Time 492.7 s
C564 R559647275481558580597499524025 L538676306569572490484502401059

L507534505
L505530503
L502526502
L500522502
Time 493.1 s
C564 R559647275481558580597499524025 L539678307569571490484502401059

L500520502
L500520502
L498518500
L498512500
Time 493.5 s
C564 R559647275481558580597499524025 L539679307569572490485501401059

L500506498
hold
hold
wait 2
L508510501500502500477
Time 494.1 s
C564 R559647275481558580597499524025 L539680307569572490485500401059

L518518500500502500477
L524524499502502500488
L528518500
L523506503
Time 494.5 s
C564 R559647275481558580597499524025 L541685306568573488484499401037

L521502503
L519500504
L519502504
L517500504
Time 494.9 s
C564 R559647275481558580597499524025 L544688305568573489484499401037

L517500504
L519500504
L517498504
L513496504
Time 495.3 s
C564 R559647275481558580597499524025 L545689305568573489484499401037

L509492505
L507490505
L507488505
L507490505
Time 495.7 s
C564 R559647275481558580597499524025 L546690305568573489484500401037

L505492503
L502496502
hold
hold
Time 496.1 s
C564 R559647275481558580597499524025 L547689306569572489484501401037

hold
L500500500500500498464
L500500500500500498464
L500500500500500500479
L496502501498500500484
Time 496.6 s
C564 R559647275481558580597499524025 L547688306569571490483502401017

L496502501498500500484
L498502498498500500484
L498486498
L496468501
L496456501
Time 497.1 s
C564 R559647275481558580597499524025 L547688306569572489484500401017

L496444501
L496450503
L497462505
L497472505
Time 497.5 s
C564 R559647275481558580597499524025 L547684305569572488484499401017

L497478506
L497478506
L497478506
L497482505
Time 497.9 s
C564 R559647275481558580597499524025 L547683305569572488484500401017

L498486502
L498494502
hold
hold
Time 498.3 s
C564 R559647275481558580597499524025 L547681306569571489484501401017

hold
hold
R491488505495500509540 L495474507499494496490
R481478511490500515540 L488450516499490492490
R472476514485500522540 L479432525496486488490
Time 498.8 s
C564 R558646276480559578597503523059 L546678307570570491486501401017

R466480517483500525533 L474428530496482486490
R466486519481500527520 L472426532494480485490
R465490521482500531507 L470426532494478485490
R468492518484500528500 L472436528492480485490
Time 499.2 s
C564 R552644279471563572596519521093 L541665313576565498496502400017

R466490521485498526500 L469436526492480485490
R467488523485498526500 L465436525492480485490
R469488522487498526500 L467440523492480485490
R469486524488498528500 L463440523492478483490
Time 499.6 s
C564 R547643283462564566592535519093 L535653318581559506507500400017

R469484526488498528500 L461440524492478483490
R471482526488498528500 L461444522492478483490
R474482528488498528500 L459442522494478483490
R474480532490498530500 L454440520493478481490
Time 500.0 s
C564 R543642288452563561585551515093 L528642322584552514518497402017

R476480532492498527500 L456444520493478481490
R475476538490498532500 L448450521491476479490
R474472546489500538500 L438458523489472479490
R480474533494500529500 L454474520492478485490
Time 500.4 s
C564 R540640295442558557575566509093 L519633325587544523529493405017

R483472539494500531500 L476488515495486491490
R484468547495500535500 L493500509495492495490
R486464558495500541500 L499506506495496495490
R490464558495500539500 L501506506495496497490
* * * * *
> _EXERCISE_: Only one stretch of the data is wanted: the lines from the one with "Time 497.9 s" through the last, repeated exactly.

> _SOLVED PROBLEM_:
Time 497.9 s
C564 R559647275481558580597499524025 L547683305569572488484500401017

L498486502
L498494502
hold
hold
Time 498.3 s
C564 R559647275481558580597499524025 L547681306569571489484501401017

hold
hold
R491488505495500509540 L495474507499494496490
R481478511490500515540 L488450516499490492490
R472476514485500522540 L479432525496486488490
Time 498.8 s
C564 R558646276480559578597503523059 L546678307570570491486501401017

R466480517483500525533 L474428530496482486490
R466486519481500527520 L472426532494480485490
R465490521482500531507 L470426532494478485490
R468492518484500528500 L472436528492480485490
Time 499.2 s
C564 R552644279471563572596519521093 L541665313576565498496502400017

R466490521485498526500 L469436526492480485490
R467488523485498526500 L465436525492480485490
R469488522487498526500 L467440523492480485490
R469486524488498528500 L463440523492478483490
Time 499.6 s
C564 R547643283462564566592535519093 L535653318581559506507500400017

R469484526488498528500 L461440524492478483490
R471482526488498528500 L461444522492478483490
R474482528488498528500 L459442522494478483490
R474480532490498530500 L454440520493478481490
Time 500.0 s
C564 R543642288452563561585551515093 L528642322584552514518497402017

R476480532492498527500 L456444520493478481490
R475476538490498532500 L448450521491476479490
R474472546489500538500 L438458523489472479490
R480474533494500529500 L454474520492478485490
Time 500.4 s
C564 R540640295442558557575566509093 L519633325587544523529493405017

R483472539494500531500 L476488515495486491490
R484468547495500535500 L493500509495492495490
R486464558495500541500 L499506506495496495490
R490464558495500539500 L501506506495496497490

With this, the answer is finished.